Natural Language Processing Course


Over the first few months of this year I have been taking part in a mass online learning course in Natural Language Processing (NLP) run by Stanford University.  They publicised a group of eight courses at the end of last year and I didn't hesitate to sign up to the Natural Language Processing course knowing it would fit very well with things I'm working on in my professional role where I'm doing more and more with text analytics and continuing my work in speech to text.  There were others I could easily have signed up for too, things like security or machine learning, more or less all of them are relevant for something I'm doing.  However, given the time commitment required I decided to fully commit to one course and the NLP one was to be it.

I passed the course with a grade of 85% which was well above the required 70% pass mark.  However, the effort and time required to get there was way more than I was expecting and quite a lot more than the expected time the lecturers (Chris Manning and Dan Jurafsky) had said.  From memory it was an 8 week course with 10 hours a week required effort to complete the work. As it went on the amount of time required went up significantly, so rather than the 80 hours total I think I spent more like 1½ times that at over 120 hours!

There were four of us at work (that I know of) who embarked on the course but due to the commitment of time I've mentioned above only myself and Dale finished.  By the way, Dale has written an excellent post on the structure and content of the course so I'd suggest reading his blog for more details on that stuff, there's little point in me re-posting it as he's written such a good summary.

In terms of the participants on the course, it seems to have been quite a success for Stanford University - this is the first time they have run courses in this way it seems.  The lecturers gave us some statistics at a couple of strategic points throughout the course and it seems there were around 40,000 people registering an interest, of which around 5000 were watching the lecture material and around 2000 completed the course having taken part in the homework assignments.

I'm glad I committed as much as I did.  If I were one of the 5000 just watching the lectures and not doing the homework material I don't think I would have got as much out of it, but the added time required to complete the homework was significant so perhaps there's a trade-off here?  It's certainly the first time I've committed this much of my own personal time (it took over the lives of myself and Dale for quite a few weeks) as I was too busy at work to spend many business hours working on the course so it was all done in evenings and weekends.  That's certainly one piece of feedback I gave at the end of the course, Stanford could make the course timing more flexible but also allow more time for the course to be completed.

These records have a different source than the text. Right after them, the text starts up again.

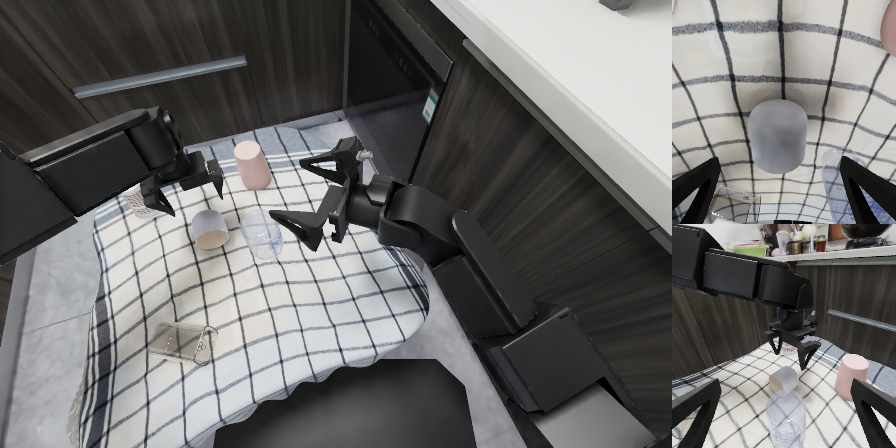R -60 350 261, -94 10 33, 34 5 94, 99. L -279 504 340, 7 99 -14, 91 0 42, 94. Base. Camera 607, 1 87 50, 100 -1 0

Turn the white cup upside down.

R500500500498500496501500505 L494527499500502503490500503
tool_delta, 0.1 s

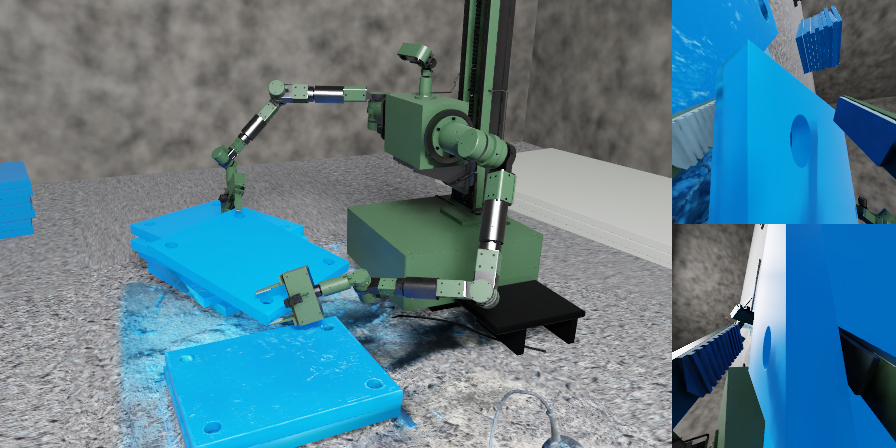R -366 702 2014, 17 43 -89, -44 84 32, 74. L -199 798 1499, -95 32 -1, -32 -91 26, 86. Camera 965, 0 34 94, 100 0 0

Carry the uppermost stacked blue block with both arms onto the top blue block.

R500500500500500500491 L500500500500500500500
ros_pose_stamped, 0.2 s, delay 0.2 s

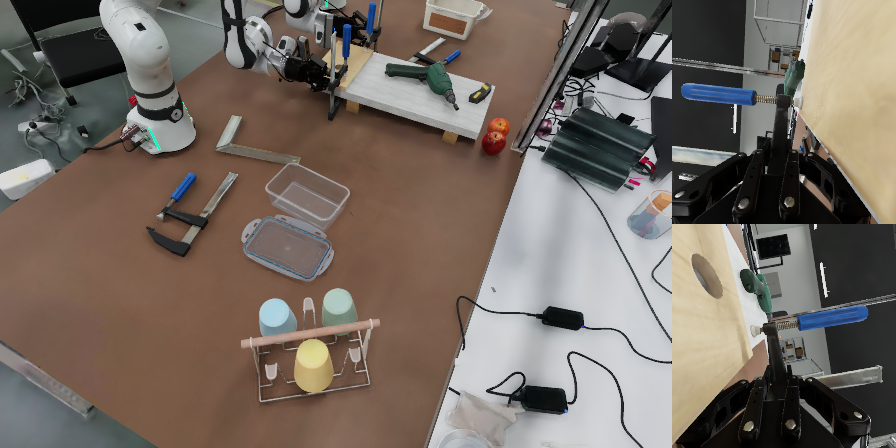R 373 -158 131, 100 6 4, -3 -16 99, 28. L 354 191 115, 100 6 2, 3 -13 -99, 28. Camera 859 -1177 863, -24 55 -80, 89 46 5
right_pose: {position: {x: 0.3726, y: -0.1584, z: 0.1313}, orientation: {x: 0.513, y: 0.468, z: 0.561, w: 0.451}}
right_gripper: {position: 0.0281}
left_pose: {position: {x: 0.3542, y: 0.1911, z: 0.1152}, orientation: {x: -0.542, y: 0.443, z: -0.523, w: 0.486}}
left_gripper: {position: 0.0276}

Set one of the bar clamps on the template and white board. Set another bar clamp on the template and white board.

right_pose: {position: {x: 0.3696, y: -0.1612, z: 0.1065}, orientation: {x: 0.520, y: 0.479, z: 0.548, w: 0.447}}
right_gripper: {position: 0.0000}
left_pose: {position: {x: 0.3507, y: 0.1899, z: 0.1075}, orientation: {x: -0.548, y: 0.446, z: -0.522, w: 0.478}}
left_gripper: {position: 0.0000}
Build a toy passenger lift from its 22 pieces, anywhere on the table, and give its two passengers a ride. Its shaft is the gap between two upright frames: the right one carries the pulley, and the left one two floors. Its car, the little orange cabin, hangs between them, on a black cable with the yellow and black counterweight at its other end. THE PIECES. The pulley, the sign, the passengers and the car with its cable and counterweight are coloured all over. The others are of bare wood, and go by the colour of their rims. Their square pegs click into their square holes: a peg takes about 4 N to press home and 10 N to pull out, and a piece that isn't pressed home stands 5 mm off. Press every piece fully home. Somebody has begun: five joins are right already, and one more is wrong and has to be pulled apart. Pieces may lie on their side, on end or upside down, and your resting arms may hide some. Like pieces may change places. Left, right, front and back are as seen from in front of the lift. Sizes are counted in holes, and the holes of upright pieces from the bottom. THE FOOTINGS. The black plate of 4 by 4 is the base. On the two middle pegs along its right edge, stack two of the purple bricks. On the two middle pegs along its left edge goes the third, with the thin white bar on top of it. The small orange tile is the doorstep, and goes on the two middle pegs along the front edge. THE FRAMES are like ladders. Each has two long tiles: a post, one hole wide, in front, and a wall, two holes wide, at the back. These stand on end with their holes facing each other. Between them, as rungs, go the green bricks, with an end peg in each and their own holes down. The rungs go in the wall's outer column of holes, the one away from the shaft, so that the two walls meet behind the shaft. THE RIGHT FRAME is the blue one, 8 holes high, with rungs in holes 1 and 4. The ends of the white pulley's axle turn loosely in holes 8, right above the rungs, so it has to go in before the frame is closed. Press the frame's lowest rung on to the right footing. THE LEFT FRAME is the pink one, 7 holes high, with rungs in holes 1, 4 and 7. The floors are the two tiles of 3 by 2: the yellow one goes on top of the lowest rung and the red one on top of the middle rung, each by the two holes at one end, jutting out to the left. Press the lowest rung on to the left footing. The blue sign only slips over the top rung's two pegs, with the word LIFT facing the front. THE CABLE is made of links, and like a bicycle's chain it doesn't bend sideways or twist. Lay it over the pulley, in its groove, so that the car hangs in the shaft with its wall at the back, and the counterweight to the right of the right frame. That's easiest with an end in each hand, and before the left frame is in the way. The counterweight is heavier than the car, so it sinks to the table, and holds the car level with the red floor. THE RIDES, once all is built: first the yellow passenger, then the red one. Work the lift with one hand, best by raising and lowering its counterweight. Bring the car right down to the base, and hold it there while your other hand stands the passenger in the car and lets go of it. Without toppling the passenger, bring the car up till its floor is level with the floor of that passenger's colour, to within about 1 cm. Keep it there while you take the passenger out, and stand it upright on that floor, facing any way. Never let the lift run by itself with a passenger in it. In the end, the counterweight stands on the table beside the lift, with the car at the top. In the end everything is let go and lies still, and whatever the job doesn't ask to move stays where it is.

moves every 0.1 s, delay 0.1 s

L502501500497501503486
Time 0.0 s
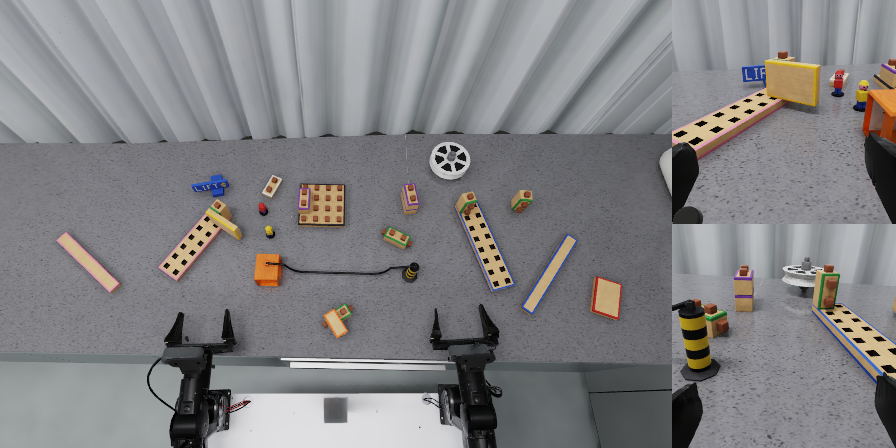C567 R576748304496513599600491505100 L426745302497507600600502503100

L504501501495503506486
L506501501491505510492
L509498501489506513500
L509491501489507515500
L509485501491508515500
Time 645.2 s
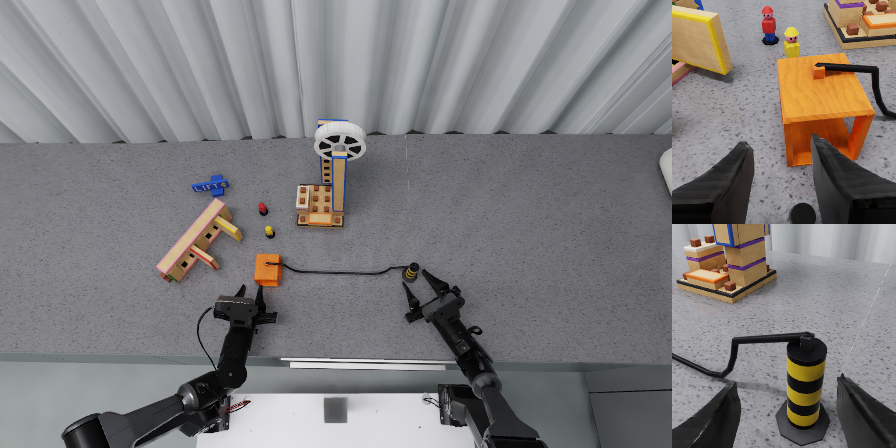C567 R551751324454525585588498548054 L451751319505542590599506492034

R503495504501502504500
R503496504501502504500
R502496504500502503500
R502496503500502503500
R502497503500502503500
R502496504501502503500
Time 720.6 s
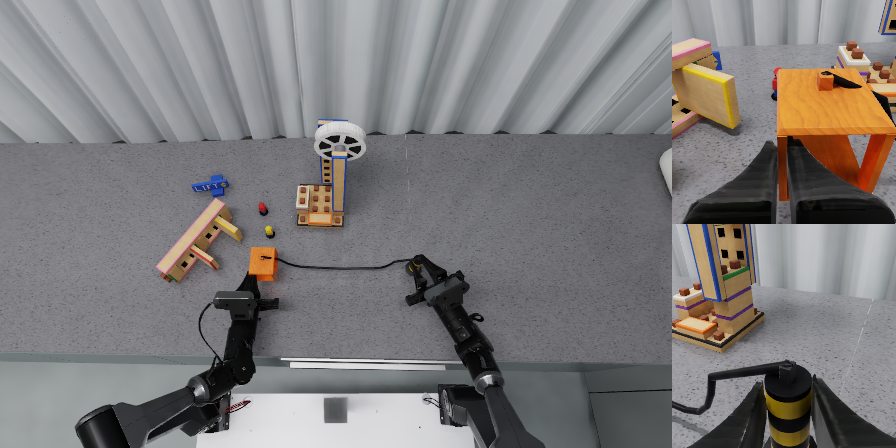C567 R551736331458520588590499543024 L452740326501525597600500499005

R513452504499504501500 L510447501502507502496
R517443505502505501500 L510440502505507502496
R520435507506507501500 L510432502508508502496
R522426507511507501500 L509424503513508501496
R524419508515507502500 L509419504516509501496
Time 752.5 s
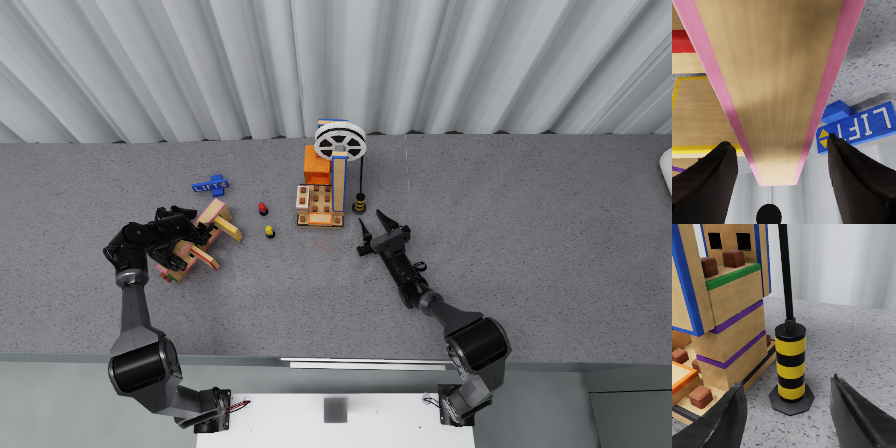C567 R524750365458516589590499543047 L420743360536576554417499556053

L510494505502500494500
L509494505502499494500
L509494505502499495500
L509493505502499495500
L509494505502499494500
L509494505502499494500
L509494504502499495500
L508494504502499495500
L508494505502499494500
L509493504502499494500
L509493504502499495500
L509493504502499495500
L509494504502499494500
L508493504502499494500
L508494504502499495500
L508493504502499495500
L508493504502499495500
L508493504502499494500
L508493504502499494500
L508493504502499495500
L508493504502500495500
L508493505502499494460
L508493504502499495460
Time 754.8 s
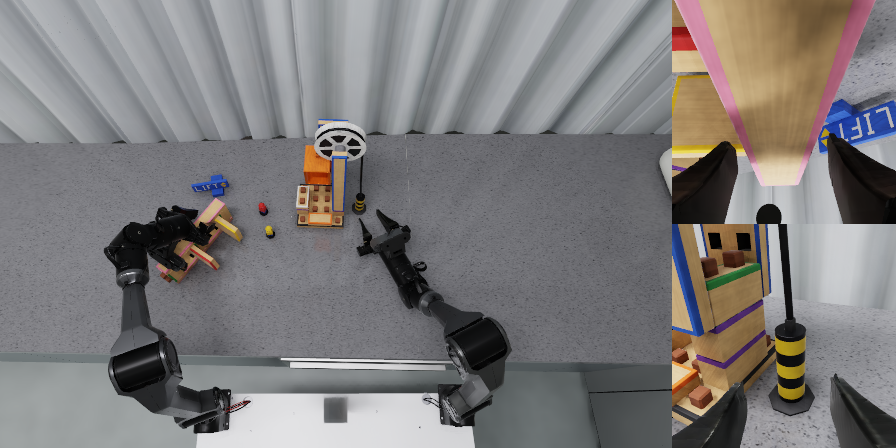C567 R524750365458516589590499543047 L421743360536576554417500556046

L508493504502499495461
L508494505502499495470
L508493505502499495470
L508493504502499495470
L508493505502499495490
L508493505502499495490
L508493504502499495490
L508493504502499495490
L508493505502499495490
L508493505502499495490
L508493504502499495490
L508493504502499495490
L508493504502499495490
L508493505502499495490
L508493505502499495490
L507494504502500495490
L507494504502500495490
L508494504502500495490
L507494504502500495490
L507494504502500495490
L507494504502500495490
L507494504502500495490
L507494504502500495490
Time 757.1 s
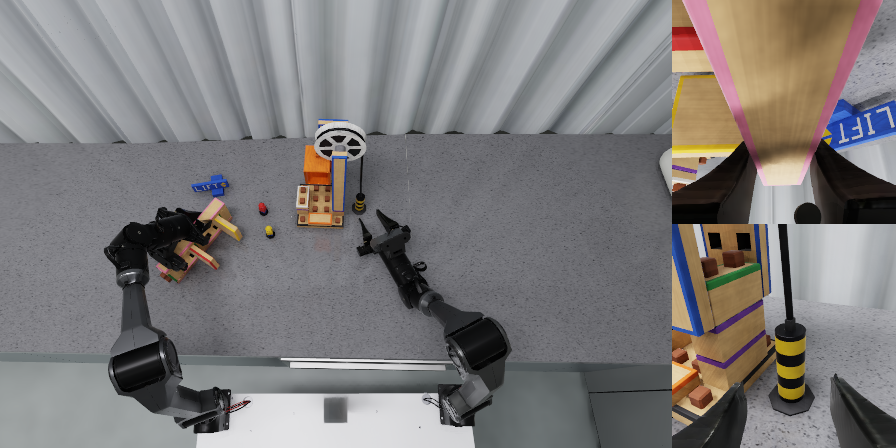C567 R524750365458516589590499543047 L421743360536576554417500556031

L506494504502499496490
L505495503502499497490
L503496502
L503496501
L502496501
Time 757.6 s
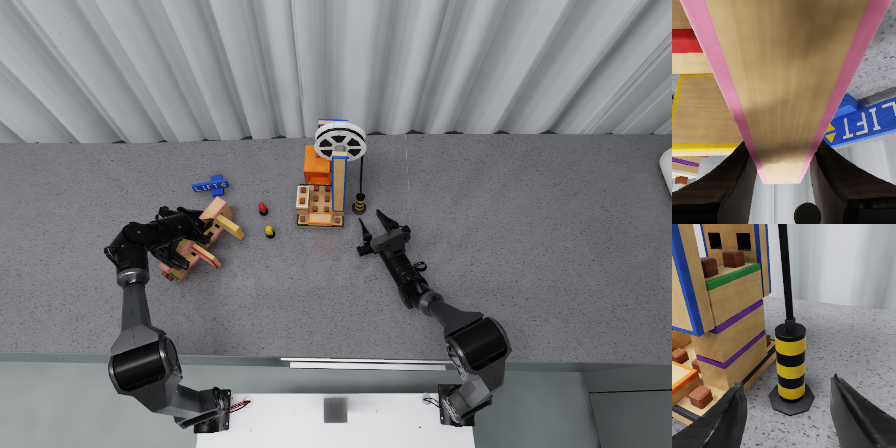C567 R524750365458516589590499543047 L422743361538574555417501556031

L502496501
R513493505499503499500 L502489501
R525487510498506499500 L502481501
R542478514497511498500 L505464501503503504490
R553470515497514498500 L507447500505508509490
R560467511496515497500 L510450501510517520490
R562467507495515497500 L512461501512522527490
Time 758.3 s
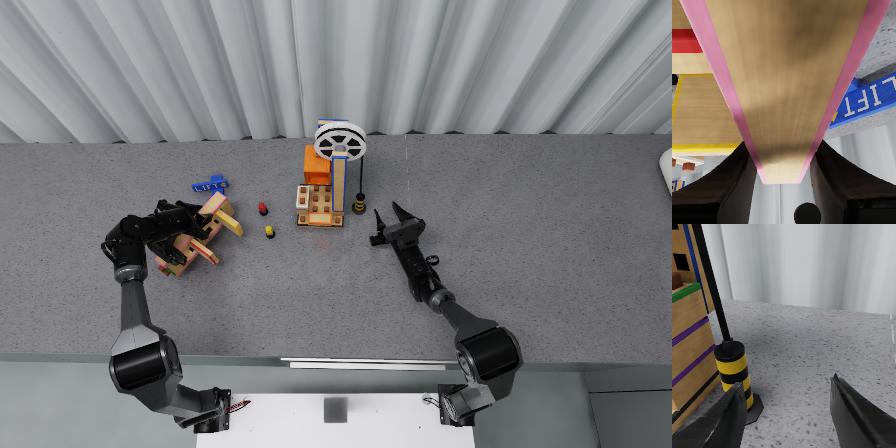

My experience with the way the assignments were marked was a little different to the way Dale has described in his post.  I was already very familiar with the concepts of test, development and held-out sets (three different sets of data used when training NLP systems) so wasn't surprised to see that the modules in the course didn't necessarily have an exact answer to them or more precisely that the code your wrote to perfectly analyse some data on your local system may not get full marks as it was marked against a different data set.  This may seem unfair but is common practice in all NLP system training that I know of.

All in all, an excellent course that I'm glad I did.  From what I hear of the other courses, they're not as deeply involved as the NLP course so I may well give another one a go in the future but for now I need to get a little of my life back and have a well earned rest from education.